I have a running joke with a co-worker in which he tries to guess how many hours of sleep I have gotten the night before. Lately, that number has ranged from 2 hours to 6 hours. For the past few weeks, I have to admit, I’ve been stumbling about barely functioning.
Could it be that it’s my own fault?
In the years prior to having children, I was mostly a good sleeper. I slept a solid 8 hours a night, rarely waking. Even during my first pregnancy, it was rare that I woke up.
So, it’s interesting that the American Academy of Pediatrics just published a study about whether or not the parent’s poor sleeping habits are pushed off onto their child.
In short, the study found that parental sleeping disorders increased the amount of reported children’s sleep disturbances (Ronnlund, et al).
Which brings me back to the question: Could it be that my current sleep troubles are own fault?
I suffered from insomnia in high school. Badly.

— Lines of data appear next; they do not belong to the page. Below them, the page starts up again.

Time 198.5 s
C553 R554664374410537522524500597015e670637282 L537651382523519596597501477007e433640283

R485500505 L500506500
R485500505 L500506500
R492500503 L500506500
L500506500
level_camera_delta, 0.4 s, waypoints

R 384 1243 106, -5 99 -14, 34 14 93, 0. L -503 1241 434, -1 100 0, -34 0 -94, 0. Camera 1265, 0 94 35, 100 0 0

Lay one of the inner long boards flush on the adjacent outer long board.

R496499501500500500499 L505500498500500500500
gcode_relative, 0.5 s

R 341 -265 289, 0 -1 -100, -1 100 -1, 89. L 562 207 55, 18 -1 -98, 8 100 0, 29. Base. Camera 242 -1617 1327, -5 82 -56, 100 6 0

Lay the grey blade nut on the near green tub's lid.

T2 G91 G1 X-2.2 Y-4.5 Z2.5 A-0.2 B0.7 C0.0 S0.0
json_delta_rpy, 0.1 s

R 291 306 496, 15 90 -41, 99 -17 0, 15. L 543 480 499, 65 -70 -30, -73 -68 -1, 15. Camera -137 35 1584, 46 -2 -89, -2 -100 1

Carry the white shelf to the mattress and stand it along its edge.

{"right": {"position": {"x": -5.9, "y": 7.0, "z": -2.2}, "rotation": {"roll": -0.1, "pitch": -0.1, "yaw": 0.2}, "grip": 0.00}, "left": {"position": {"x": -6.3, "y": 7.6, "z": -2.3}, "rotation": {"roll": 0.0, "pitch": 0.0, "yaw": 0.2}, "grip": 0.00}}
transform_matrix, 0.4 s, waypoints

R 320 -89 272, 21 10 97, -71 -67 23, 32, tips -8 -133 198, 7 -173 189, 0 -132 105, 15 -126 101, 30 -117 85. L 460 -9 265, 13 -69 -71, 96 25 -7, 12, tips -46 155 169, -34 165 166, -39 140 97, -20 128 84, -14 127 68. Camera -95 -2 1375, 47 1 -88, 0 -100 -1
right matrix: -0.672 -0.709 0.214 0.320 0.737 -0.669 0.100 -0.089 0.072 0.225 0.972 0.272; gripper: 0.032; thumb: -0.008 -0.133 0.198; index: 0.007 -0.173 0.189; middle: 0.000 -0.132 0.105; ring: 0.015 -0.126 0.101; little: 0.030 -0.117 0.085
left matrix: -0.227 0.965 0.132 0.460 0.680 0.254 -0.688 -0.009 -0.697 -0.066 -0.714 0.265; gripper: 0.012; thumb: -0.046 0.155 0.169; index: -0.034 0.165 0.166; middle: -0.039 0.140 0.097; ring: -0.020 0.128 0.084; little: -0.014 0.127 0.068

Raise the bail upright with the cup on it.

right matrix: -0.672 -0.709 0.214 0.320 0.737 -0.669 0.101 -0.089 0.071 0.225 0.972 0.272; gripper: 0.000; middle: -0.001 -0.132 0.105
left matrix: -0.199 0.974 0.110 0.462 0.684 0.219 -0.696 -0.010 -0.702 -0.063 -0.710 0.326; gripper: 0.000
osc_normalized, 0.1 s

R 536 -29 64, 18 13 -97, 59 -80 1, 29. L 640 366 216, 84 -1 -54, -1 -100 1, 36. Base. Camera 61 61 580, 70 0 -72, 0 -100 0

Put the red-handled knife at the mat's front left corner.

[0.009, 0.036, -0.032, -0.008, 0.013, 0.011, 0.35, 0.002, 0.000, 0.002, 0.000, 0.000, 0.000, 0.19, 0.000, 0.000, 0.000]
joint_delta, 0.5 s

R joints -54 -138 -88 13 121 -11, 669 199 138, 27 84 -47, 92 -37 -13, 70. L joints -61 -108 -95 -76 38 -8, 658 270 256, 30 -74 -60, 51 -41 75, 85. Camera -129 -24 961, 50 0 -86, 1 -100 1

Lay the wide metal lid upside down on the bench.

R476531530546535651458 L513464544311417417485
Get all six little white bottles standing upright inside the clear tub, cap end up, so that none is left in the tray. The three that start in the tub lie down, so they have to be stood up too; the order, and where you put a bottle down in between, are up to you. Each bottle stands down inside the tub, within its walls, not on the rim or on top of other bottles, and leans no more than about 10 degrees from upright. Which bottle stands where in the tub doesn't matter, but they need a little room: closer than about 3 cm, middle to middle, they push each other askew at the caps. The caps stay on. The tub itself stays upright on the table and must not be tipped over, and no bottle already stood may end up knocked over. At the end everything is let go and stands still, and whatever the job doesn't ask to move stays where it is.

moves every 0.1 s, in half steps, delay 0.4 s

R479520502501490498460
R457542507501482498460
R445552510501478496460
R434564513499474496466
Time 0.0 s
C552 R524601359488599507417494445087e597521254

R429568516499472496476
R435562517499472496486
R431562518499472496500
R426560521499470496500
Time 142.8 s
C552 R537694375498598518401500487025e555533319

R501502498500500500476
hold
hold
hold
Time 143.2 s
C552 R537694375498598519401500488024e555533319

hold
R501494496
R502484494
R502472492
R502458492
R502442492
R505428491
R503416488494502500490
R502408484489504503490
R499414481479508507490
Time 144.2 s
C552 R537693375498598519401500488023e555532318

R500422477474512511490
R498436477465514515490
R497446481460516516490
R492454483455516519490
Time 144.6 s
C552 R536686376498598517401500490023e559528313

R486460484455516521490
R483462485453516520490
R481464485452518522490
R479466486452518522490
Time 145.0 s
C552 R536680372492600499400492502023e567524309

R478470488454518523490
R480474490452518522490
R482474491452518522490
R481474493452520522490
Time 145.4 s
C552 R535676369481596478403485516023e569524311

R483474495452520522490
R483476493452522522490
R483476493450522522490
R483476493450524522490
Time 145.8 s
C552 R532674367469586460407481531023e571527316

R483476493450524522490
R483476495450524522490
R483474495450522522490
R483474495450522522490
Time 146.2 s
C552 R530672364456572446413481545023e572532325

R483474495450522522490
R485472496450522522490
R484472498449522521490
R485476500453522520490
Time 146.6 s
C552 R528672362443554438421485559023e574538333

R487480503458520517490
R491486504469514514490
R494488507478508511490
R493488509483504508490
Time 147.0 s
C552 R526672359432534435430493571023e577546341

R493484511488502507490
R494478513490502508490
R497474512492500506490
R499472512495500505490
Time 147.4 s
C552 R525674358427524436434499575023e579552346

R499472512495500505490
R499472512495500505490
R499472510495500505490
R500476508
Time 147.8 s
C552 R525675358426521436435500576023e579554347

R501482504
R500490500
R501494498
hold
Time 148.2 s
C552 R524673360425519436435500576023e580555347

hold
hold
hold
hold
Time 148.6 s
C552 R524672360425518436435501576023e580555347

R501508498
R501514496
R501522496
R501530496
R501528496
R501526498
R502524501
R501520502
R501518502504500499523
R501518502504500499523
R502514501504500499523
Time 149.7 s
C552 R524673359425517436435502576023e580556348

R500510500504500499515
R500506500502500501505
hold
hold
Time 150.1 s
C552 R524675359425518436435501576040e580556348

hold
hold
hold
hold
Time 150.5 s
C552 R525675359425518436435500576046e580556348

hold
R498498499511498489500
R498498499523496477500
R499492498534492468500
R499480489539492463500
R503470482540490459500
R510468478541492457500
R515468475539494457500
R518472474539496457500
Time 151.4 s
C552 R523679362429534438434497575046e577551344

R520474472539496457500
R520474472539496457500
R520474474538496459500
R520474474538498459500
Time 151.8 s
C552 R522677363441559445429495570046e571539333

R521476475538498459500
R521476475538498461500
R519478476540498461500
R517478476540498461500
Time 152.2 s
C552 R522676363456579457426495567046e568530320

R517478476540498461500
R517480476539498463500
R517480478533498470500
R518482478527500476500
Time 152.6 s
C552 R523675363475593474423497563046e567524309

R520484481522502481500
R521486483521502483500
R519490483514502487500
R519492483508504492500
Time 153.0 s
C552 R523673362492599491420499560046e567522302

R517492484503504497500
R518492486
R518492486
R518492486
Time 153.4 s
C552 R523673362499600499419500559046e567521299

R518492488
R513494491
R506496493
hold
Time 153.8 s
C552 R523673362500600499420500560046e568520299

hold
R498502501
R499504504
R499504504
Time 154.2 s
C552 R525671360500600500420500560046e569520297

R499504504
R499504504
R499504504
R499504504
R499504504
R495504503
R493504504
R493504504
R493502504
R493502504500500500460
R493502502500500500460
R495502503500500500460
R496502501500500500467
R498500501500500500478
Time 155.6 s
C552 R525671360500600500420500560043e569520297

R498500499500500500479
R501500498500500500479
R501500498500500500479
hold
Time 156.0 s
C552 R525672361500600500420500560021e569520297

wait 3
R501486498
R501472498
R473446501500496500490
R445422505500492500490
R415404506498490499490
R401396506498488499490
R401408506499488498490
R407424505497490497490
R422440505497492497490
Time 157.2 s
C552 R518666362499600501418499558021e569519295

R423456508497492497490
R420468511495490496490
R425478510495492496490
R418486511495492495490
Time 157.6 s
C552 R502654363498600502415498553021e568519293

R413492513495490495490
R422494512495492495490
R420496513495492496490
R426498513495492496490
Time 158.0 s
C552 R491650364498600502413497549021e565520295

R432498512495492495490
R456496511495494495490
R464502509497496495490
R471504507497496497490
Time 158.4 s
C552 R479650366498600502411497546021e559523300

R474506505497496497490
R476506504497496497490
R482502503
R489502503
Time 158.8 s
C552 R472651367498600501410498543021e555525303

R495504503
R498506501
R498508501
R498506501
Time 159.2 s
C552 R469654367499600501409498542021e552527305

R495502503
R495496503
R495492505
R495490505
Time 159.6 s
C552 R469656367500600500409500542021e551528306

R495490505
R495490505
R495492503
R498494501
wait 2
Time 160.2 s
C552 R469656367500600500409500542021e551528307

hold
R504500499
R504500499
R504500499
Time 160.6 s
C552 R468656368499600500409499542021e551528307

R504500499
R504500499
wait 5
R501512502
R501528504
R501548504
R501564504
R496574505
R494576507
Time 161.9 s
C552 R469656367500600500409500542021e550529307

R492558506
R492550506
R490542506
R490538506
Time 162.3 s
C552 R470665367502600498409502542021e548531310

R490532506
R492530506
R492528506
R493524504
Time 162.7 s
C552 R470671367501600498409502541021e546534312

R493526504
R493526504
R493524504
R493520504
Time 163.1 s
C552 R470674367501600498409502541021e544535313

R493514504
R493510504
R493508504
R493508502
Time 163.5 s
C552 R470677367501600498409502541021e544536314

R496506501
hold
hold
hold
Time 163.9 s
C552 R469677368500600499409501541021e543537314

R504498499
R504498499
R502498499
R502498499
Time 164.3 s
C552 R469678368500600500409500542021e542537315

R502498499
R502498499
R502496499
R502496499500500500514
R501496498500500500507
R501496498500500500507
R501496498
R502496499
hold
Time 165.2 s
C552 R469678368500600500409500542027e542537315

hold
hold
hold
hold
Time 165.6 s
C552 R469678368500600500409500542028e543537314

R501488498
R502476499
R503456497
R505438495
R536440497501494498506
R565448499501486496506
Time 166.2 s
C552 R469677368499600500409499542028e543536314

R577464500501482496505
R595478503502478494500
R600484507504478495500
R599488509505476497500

I was a worrier. I would lie in bed unable to sleep worrying about everything from tests to my parents to my brother’s health.
In college, I didn’t sleep enough. I worked full time and went to school full time. In short, there simply wasn’t enough time to sleep a full eight hours.
After college, I took up running. That’s when I really started to sleep well. I was eating well. I was exhausted, and I could sleep 8-10 hours without interruption. Then, I turned to cycling. Same result. So, during that first pregnancy as I continued to spin 45-60 minutes per day, sleep was easy as can be.
Now, I never get in a run and I rarely cycle (even though there is a stationary bike sitting in my living room). I do get in really long walks and hours at the playground. And I’m exhausted because of that. I’m wondering if those are the days that I have decent sleep.
Last night is a great example. I was so tired I fell asleep with my little girl around 8:30 p.m. For no reason at all, I woke at 1:30. (A solid five hours, which felt amazing!) So, of course, I check on both babies, get a drink of water and head back to bed wondering if I should get up and “do” something. Soon, it’s 2:00 a.m. The little guy stirs and I get up and re-settle him. Now, 2:30. I fall back asleep. My daughter wakes at 4 and wants milk. Disaster. The milk spills in the bed. She’s upset and doesn’t want to sleep. 5 a.m. arrives and the little guys wakes to eat. I get up change him, feed him and get back into bed at 5:30 where my little girl is still waiting for me. She asks to hold my hand before she drifts back to sleep right before 6. At that point, I just get up.
I’m wondering though if my waking at 1:30 set off that chain of events. Perhaps I wouldn’t have heard my little guy moving about and jumped up to resettle him. Who knows?
It makes me think of the advice I’ve heard to move them from my room. Sigh. I’m not sure I’m ready for that yet!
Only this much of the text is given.